PORTEIRA VELHA

Atravessada no caminho desde sempre, a porteira separa dois mundos.

Lá fora a vida, a liberdade.

Cá dentro a solidão, o desespero, o nada fazer.

Rangendo nos gonzos necessitados do óleo de licurí, todas as vezes que alguém passa é um lamento, um tanto de espera, novo lamento e... pá... a batida característica no mourão, grosso, seco, irremovível.

Superior ao tempo, ao fogo, ao cupim.

A porteira feita de madeira de lei resistiu às investidas do sol, às intempéries, ao orvalho das noites, aos dias de tempestade.

A gameleira sua companheira de tantos anos, fora atingida por um raio. Morreu em pé (como devem morrer os heróis) em noite pesada de frio cortante.

As nuvens pejadas, como peitos de vacas leiteiras, ameaçaram por muito tempo desabar sobre os viventes.

A chuva que começou fininha, tangendo as galinhas para perto do fogão, de repente transformou-se num temporal.

Raios, coriscos, trovões riscaram o céu de chumbo.

Os trovões ribombando escapavam por línguas de fogo das entranhas das nuvens negras quase ao rés do chão.

Um desses raios dividiu a gameleira em duas fatias iguais que foram consumidas lentamente por línguas de fogo alaranjado, como se Joana d’Arc. estivesse outra vez acorrentada ali, naquele tronco fendido.

A velha porteira silente assistiu ao funeral da antiga companheira.

Lágrimas? Não. Desnecessárias. O céu chorava pelas duas...

A gameleira agora morta.

A porteira inabalável como seu mourão.

Voltar...

A barreira do tempo é vencida pela vivência cíclica.

Ontem, quando transposta pela primeira vez, os sonhos eram a gameleira, lançando para o alto os ideais, as aspirações.

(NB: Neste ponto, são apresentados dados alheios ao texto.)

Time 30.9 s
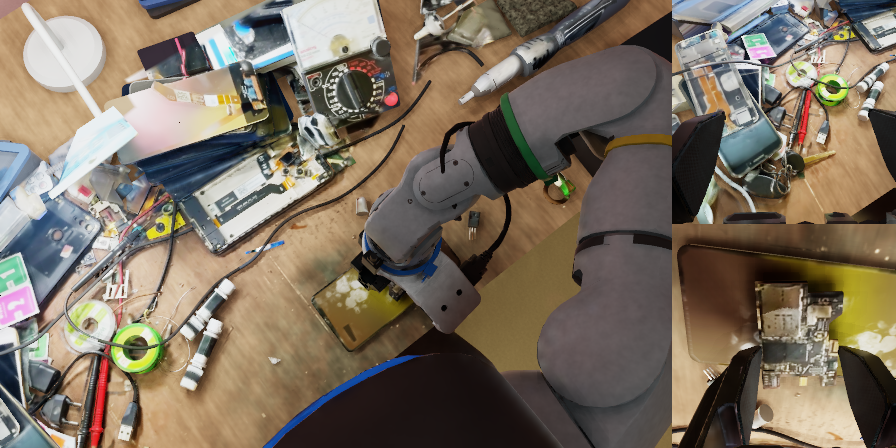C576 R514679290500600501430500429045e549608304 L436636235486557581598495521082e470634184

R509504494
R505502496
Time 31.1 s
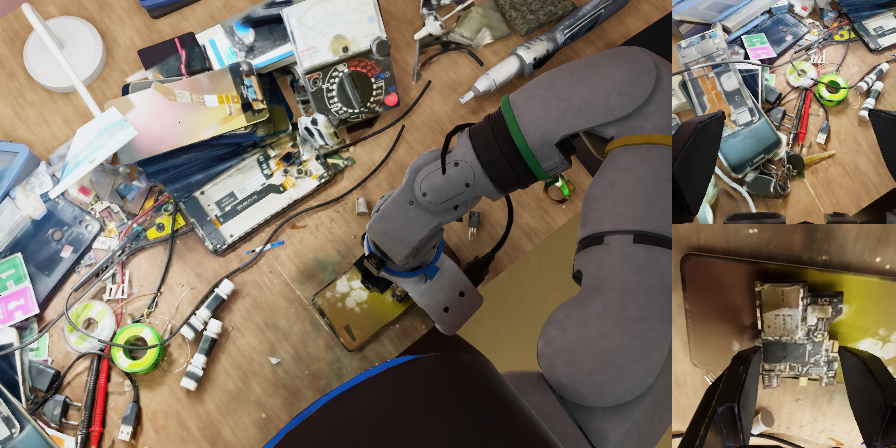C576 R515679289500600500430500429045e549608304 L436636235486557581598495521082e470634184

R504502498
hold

Ficaram para trás o conformismo da existência pré-moldada.

Havia a autodeterminação, a quebra dos dogmas.

Erros...

Acertos...

Meias palavras...

Meios gestos...

O tic-tac dos anos marcando a cadência da existência morna, sem grandes triunfos, nem grandes derrotas... apenas o trilhar cinzento em dias sem sol.

O esmaecer da existência exige retroceder, reavaliar, recomeçar.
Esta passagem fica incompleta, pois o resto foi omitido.